Im Irak hat die Al Kaida durch die US-Invasion 2003 zunächst gewaltigen Auftrieb erhalten, wurde aber durch eine neue Taktik der USA zurückgedrängt, die sunnitische Stammesfürsten zu Verbündeten im Kampf gegen Al Kaida machte. In jüngster Zeit gibt es allerdings Hinweise darauf, dass einstige Gefolgsleute der Al Kaida wieder in ihre Reihen zurückkehren, weil sie von den Versprechungen der Amerikaner enttäuscht sind und ihnen die Terrorgruppe lukrativere Angebote macht.

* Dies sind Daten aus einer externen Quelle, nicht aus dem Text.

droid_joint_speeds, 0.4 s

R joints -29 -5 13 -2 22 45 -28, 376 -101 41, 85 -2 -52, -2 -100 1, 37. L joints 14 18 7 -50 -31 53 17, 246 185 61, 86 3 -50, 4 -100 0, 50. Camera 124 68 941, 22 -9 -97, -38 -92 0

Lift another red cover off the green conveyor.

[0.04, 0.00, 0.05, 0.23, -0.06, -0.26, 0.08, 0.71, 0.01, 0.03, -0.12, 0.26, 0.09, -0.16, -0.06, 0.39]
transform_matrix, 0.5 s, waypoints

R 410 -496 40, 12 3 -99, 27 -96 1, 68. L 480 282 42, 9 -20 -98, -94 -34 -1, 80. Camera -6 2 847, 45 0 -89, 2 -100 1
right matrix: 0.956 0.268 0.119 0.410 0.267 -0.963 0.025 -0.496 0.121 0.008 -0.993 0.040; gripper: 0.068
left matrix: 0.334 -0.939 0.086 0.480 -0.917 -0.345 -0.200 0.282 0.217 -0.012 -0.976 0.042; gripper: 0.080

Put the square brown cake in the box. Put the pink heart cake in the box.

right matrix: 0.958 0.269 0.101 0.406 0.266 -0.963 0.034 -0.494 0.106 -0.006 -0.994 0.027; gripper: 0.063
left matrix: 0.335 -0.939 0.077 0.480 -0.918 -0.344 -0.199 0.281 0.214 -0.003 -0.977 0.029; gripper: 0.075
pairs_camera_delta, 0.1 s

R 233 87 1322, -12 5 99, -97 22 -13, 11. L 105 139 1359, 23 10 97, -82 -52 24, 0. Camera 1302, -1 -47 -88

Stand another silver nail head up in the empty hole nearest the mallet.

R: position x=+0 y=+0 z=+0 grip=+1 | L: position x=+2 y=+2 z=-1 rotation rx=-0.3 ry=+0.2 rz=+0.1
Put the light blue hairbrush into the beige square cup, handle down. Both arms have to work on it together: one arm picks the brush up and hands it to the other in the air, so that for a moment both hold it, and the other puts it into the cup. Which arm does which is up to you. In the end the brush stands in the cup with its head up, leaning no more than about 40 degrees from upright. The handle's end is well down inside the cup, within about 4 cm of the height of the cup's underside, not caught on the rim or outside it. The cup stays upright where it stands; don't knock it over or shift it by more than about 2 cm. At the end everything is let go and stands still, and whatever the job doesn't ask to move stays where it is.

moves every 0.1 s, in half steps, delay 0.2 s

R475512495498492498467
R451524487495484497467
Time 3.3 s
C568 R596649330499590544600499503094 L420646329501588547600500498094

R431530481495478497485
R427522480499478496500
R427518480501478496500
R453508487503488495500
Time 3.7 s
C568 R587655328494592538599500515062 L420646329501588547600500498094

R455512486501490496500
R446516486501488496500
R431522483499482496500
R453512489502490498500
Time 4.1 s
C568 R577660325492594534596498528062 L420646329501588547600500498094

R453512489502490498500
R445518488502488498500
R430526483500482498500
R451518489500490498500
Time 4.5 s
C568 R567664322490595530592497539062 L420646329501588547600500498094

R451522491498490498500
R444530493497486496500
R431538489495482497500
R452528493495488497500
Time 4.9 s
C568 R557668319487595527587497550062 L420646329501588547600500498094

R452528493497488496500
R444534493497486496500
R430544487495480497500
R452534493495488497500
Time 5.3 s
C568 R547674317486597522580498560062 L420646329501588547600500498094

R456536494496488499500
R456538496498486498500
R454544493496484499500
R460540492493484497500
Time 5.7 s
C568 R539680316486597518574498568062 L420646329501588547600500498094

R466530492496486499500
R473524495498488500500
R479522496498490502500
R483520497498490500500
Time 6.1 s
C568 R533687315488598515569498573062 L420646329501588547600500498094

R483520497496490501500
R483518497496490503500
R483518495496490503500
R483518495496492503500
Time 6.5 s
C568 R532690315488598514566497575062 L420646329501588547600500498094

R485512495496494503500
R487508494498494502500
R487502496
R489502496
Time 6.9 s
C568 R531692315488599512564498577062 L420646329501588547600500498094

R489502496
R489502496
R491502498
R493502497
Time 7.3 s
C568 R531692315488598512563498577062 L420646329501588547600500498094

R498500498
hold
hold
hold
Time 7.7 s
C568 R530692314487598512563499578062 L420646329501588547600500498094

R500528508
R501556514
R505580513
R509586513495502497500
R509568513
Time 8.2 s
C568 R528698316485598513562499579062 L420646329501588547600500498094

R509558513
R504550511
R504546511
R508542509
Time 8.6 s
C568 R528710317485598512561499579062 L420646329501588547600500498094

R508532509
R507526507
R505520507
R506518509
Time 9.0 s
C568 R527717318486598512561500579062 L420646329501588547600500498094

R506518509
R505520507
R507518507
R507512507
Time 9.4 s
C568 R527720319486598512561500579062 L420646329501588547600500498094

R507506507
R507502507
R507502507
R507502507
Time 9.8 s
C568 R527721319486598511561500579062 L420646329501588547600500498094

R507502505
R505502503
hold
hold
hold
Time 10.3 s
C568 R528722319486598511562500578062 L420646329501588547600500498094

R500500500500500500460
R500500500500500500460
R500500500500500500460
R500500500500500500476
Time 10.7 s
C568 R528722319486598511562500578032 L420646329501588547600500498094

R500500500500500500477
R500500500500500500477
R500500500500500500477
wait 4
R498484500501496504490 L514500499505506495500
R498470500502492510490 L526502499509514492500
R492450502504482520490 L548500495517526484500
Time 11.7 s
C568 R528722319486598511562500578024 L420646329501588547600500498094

Ein besonderer Fall ist der Jemen. Hier wurde Osama bin Ladens Vater geboren, ehe er sich in Saudi-Arabien als Geschäftsmann etablierte, hier schloss der Sohn nach seinem Einsatz in Afghanistan Anfang der 90er-Jahren ein islamistisches Bündnis mit lokalen Rebellen. Er baute seine Vision eines weltumspannenden Gottesstaates aller islamischen Länder aus, aber der Kampf gegen das saudische Königshaus blieb ihm immer zentrales Anliegen. Die saudische Regierung ging ihrerseits radikal gegen Al-Kaida-Kämpfer vor, die alsbald wieder auf den Nordjemen auswichen. In den unzugänglichen Bergregionen findet die so gebildete "Al Kaida auf der arabischen Halbinsel" ideale Bedingungen vor, sowohl was die Verstecke als auch was die Ausbildungslager betrifft. Die USA unterstützen in den letzten Monaten massiv den Kampf der schwachen Zentralregierung gegen die Terroristen. Das wiederum bringt die Regierung in Misskredit bei der eigenen muslimischen Bevölkerung, weil der Westen als Feind angesehen wird - und Al Kaida gewinnt neue Rekruten.

Ähnliches gilt übrigens auch für das vom Jemen nur durch den Golf von Aden getrennte Somalia, wo Islamisten und kriminelle Banden den Großteil des Landes beherrschen. Auch diesen Staat betrachten die USA als Basis für Al Kaida. Diese Zuordnung erscheint allerdings vielen Experten als fragwürdig. Auch in Tschetschenien oder in der chinesischen Xiangiang-Provinz sehen die dortigen Regierung aus innenpolitischen Gründen Al Kaida am Werk. Mit bin Ladens Netzwerk, das westliche Geheimdienste als Dachverband autonom operierender Zellen beurteilen, haben diese Islamisten aber meist gar nichts zu tun.